It’s bad for the worker, it’s bad for the business and it’s even bad for HR’s mental health
HR may have a reputation of being the organisational agony aunt but wallowing in your workers’ problems won’t do them – or the business – any good, says one international leadership coach.
“The HR profession is one that often attracts people who are nurturing, who are givers, who care about other people, who want to help other people and want to see other people grow,” says executive advisor Karen Gately.
“However, the shadow side of that nurturing character is not reserving enough for yourself, not maintaining your own health and wellbeing, because you’re investing too much in what other people need,” she continues.
According to Gately, HR professionals can easily wear themselves out if they become too embroiled in employee problems and are unable to separate themselves from the issue at hand.
“Sometimes we’re carrying too much because we take all the worries and the pain that people are experiencing home – but that mind-set can be very dangerous for you and for your energy levels and for your ability to maintain objectivity,” she tells HRD. “It can be incredibly draining when we wallow in other people’s issues.”
While Gately says empathy is undeniably important, she says HR professionals must be able to take a step back so they can see the biggest picture without becoming personally involved.
“It really does not help when HR is pandering to people’s emotions or fuelling or validating people’s self-pity or lack of personal accountability,” she says. “We need to be compassionate, we need to know when there are true hardships and when there are issues that are unfair or holding people back but we also need to recognise when people are not helping themselves and when the change needs to come from within.”

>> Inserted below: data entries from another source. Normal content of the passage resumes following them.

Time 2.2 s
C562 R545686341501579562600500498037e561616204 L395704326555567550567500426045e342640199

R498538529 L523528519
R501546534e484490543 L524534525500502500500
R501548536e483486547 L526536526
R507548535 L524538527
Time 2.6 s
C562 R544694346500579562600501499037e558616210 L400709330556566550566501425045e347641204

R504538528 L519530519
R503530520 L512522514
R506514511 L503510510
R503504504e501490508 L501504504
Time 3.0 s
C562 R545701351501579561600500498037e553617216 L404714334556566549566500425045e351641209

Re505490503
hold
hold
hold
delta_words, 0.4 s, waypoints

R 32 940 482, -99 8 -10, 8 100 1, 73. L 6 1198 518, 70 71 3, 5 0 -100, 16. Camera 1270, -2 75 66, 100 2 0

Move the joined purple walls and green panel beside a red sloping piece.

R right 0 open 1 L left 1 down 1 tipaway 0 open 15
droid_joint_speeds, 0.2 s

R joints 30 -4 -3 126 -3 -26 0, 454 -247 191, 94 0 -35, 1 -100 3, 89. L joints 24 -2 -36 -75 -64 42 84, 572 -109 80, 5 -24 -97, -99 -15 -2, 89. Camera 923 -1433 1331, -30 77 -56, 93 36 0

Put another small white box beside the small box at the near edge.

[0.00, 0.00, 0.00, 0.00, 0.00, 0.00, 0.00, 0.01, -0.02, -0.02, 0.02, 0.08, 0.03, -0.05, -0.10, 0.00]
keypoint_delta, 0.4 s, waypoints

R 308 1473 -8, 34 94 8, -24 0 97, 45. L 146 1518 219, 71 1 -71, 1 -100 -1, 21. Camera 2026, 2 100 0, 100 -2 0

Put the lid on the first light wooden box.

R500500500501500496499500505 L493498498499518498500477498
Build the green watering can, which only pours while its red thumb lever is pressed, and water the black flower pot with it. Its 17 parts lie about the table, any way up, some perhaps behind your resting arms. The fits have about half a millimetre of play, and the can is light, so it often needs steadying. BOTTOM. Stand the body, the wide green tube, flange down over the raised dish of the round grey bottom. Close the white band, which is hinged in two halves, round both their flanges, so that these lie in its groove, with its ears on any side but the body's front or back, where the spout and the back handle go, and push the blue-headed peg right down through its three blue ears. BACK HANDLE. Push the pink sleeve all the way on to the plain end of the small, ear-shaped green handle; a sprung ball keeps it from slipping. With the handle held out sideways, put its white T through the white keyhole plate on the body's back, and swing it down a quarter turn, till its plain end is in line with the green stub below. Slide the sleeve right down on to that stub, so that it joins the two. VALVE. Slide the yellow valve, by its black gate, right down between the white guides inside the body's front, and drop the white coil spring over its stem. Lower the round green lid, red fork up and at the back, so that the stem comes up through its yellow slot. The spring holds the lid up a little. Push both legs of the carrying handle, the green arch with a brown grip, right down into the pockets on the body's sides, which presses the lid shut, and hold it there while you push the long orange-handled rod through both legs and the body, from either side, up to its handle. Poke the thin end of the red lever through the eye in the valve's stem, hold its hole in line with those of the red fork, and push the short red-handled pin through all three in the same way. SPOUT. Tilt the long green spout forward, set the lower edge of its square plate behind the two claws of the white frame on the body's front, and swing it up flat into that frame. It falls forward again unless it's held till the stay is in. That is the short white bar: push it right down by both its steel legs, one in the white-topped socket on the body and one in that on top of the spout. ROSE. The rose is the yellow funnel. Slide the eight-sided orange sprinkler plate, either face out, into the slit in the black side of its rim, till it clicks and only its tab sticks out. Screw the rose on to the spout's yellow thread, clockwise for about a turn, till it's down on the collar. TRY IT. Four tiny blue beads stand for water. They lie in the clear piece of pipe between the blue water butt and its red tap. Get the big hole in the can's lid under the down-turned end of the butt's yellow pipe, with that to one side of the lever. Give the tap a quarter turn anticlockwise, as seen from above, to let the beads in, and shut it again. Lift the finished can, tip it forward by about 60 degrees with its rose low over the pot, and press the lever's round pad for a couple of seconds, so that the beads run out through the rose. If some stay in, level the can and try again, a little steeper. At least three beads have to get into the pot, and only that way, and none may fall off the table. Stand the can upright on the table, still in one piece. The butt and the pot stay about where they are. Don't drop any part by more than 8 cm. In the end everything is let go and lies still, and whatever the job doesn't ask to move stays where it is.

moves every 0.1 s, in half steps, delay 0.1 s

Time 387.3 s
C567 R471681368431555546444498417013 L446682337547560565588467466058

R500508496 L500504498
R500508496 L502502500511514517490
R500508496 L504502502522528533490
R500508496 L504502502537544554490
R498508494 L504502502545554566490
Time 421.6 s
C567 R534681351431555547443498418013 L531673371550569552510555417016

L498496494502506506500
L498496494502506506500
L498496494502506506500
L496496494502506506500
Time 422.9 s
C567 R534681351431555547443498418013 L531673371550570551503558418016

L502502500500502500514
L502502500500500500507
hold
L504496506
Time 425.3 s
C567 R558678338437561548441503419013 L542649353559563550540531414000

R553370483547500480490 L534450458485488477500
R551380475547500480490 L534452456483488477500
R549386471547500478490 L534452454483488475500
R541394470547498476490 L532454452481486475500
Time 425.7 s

Gately recalls one incident in which she received an irate phone call from an executive who was trying to manage a particularly challenging team member.
“The employer was wallowing in self-pity and one of my team members in HR was having the ‘Oh, I know, you poor thing,’ conversation but that doesn’t help the leader to influence that person’s mind-set and clearly it doesn’t help the individual to be accountable for their own thinking,” says Gately. “So when HR wallows with a person, we can sometimes actually feed the issue and make it worse.”